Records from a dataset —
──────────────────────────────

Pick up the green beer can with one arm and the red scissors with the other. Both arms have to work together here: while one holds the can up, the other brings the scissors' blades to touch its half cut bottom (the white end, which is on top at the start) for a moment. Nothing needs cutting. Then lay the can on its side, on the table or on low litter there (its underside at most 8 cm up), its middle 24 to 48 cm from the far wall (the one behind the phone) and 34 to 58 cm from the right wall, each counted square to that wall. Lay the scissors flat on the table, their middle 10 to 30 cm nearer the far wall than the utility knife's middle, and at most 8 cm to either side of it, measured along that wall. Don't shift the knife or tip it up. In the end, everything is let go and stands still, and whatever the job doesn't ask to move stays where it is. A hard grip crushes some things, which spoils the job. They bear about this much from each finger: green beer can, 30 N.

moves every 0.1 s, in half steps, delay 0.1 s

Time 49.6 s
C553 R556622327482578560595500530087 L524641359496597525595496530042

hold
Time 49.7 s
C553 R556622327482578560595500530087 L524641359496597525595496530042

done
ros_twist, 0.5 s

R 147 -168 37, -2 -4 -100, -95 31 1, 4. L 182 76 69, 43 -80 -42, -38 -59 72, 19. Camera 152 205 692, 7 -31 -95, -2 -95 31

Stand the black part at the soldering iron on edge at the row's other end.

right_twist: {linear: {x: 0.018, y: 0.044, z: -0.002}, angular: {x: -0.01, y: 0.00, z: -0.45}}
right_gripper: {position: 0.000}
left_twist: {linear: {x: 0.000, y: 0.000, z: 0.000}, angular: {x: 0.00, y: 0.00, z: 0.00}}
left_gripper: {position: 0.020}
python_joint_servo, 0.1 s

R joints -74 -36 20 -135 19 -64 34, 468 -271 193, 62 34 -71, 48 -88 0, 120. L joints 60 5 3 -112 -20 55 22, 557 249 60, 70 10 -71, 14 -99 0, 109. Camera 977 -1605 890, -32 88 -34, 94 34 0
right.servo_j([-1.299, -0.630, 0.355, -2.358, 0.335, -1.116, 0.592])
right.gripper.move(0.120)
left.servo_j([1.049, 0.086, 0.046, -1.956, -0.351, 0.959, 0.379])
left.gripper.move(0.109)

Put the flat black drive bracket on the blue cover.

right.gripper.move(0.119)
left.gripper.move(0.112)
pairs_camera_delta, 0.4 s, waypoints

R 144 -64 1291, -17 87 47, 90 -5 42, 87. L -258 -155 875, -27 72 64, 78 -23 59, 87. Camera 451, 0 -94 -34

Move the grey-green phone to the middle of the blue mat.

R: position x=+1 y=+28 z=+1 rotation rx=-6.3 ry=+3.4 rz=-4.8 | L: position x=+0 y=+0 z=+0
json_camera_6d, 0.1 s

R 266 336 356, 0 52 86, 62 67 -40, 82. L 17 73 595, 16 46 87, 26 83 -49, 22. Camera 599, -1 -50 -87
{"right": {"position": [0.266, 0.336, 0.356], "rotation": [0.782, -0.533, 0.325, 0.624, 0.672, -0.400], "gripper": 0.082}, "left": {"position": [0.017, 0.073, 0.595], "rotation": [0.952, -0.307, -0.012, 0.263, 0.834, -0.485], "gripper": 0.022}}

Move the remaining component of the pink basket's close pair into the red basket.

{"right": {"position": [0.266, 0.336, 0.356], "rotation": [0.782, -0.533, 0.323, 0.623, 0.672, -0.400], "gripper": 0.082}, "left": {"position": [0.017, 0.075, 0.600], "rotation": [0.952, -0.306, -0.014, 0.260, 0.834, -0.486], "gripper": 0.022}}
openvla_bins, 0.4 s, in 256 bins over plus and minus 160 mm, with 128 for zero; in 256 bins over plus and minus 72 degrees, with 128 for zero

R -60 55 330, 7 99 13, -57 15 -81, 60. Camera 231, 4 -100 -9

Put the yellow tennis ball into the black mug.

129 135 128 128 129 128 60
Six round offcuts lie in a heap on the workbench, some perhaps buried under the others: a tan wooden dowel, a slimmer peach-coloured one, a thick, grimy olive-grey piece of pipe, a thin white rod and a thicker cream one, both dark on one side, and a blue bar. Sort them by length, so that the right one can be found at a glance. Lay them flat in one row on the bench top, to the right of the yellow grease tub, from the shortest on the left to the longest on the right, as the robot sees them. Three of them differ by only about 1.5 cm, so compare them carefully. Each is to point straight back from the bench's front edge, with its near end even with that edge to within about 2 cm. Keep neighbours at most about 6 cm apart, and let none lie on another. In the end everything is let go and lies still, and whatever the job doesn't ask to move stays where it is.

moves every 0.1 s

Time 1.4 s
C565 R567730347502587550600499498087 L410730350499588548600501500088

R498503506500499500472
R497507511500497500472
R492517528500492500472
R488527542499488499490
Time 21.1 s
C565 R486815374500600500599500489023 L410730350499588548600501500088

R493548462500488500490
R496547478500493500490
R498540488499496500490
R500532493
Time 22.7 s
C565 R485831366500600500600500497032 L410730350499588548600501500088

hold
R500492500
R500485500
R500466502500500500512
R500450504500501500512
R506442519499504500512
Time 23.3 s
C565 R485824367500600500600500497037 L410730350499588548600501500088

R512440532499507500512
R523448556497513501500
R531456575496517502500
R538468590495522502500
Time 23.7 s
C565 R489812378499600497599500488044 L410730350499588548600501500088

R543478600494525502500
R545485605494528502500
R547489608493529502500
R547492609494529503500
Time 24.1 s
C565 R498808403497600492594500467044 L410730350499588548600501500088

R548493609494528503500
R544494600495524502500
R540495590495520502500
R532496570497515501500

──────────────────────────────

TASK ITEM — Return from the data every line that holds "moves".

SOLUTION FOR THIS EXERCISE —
moves every 0.1 s, in half steps, delay 0.1 s
moves every 0.1 s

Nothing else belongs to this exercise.